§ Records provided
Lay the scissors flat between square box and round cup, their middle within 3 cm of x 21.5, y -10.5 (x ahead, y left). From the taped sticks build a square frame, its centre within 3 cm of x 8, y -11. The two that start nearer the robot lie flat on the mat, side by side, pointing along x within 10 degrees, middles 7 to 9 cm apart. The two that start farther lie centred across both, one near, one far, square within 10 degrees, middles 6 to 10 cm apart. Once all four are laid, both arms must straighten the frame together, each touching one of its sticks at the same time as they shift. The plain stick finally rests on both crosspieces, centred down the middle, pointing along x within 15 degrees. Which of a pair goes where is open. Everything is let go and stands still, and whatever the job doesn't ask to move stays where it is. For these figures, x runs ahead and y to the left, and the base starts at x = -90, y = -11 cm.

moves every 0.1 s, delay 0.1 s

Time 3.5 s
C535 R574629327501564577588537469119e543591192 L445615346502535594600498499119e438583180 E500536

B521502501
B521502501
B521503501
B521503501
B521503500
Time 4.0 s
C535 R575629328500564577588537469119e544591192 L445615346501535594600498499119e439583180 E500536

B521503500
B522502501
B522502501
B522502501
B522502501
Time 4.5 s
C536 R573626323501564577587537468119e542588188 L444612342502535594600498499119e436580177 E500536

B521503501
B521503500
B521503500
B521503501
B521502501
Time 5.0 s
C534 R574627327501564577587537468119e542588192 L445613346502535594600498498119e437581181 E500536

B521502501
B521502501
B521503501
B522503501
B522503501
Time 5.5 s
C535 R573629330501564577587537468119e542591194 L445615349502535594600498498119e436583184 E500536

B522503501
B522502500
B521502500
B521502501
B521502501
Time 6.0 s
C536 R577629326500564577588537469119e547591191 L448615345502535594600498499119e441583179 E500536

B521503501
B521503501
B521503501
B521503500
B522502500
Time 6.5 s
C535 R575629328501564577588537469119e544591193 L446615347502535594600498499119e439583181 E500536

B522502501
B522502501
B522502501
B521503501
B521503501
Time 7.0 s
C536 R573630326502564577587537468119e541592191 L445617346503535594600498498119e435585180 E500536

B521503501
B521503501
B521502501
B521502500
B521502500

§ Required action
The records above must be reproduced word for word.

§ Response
Lay the scissors flat between square box and round cup, their middle within 3 cm of x 21.5, y -10.5 (x ahead, y left). From the taped sticks build a square frame, its centre within 3 cm of x 8, y -11. The two that start nearer the robot lie flat on the mat, side by side, pointing along x within 10 degrees, middles 7 to 9 cm apart. The two that start farther lie centred across both, one near, one far, square within 10 degrees, middles 6 to 10 cm apart. Once all four are laid, both arms must straighten the frame together, each touching one of its sticks at the same time as they shift. The plain stick finally rests on both crosspieces, centred down the middle, pointing along x within 15 degrees. Which of a pair goes where is open. Everything is let go and stands still, and whatever the job doesn't ask to move stays where it is. For these figures, x runs ahead and y to the left, and the base starts at x = -90, y = -11 cm.

moves every 0.1 s, delay 0.1 s

Time 3.5 s
C535 R574629327501564577588537469119e543591192 L445615346502535594600498499119e438583180 E500536

B521502501
B521502501
B521503501
B521503501
B521503500
Time 4.0 s
C535 R575629328500564577588537469119e544591192 L445615346501535594600498499119e439583180 E500536

B521503500
B522502501
B522502501
B522502501
B522502501
Time 4.5 s
C536 R573626323501564577587537468119e542588188 L444612342502535594600498499119e436580177 E500536

B521503501
B521503500
B521503500
B521503501
B521502501
Time 5.0 s
C534 R574627327501564577587537468119e542588192 L445613346502535594600498498119e437581181 E500536

B521502501
B521502501
B521503501
B522503501
B522503501
Time 5.5 s
C535 R573629330501564577587537468119e542591194 L445615349502535594600498498119e436583184 E500536

B522503501
B522502500
B521502500
B521502501
B521502501
Time 6.0 s
C536 R577629326500564577588537469119e547591191 L448615345502535594600498499119e441583179 E500536

B521503501
B521503501
B521503501
B521503500
B522502500
Time 6.5 s
C535 R575629328501564577588537469119e544591193 L446615347502535594600498499119e439583181 E500536

B522502501
B522502501
B522502501
B521503501
B521503501
Time 7.0 s
C536 R573630326502564577587537468119e541592191 L445617346503535594600498498119e435585180 E500536

B521503501
B521503501
B521502501
B521502500
B521502500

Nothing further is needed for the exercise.